The 1-categorical question is well-defined, and its answer is no, in general. I will provide examples below.
Lemma 1. Let $\eta \colon X \to F$ be a map from $X$ to a fibrant object, initial among such maps. Then $\eta$ is a trivial cofibration. In particular, $F$ is a fibrant replacement of $X$.
Proof. $\require{AMScd}$ Factor $\eta$ as $\eta = pi$, where $i \colon X \to Z$ is a trivial cofibration and $p \colon Z \to F$ is a fibration. In particular, $Z$ is fibrant. By the universal property of $\eta$, there exists a (unique) map $\phi \colon F \to Z$ satisfying $i = \phi \eta$. The equality $p \phi \eta = p i = \eta$ then implies $p \phi = 1_F$, again by the universal property of $\eta$. The commutative diagram \begin{CD} X @= X @= X\\@V{\eta}VV @V{i}VV @V{\eta}VV\\ F @>{\phi}>> Z @>{p}>> F \end{CD} exhibits $\eta$ as a retract of $i$, hence a trivial cofibration. $\blacksquare$
Next, I will describe a model category in which the full subcategory of cofibrant objects is not coreflective. Taking the opposite model category, this provides a negative answer to the original question.

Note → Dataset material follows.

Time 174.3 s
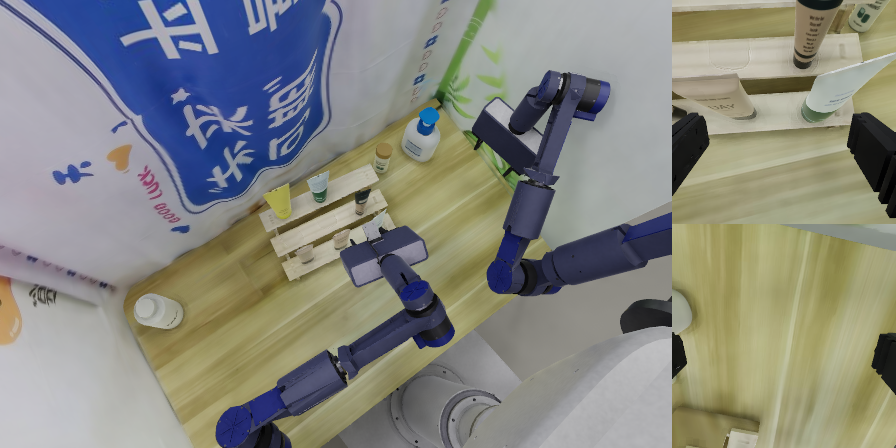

Let $R$ be a ring and consider $\mathrm{Ch}_{\geq 0}(R)$ the category of non-negatively graded chain complexes of (left) $R$-modules, equipped with the projective model structure. More precisely, the weak equivalences are quasi-isomorphisms, the fibrations are epimorphisms in positive degrees, and the cofibrations are degreewise monomorphisms with projective cokernel. In particular, a complex is cofibrant if and only if it is degreewise projective.

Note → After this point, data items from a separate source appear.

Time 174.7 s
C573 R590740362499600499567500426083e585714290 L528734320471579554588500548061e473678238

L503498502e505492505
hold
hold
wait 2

Observation 2. Let $M$ be an $R$-module, viewed as a complex concentrated in degree $0$. Then a chain map $f \colon C \to M$ is zero if and only if it induces the zero map on homology.
Proposition 3. Let $\epsilon \colon P \to M$ be a map from a cofibrant object to $M$, terminal among such maps. Then the following holds.
- Let $Q$ be a cofibrant chain complex and $g \colon Q \to P$ a chain map satisfying $\epsilon g = 0 \colon Q \to M$. Then $g$ is the zero map.
- The chain complex $P$ has trivial differential. In particular, its homology $H_n P = P_n$ is projective for every $n \geq 0$.
- $M$ is projective.
Proof. (1) follows from the universal property of $\epsilon$ and the equality $\epsilon g = 0 = \epsilon 0$. For (2), consider the chain complex $P_n[n-1]$ concentrated in degree $n-1$. The differential $d_n \colon P_n \to P_{n-1}$ defines a chain map $d_n \colon P_n[n-1] \to P$ which is null-homotopic. By Observation 2, we have $\epsilon d_n = 0$, and thus $d_n=0$. Now (3) follows from the isomorphism $H_0 P \cong M$, using Lemma 1. $\blacksquare$
Corollary 4. The full subcategory of cofibrant objects in $\mathrm{Ch}_{\geq 0}(R)$ is coreflective if and only if every $R$-module is projective (in which case every object of $\mathrm{Ch}_{\geq 0}(R)$ is cofibrant).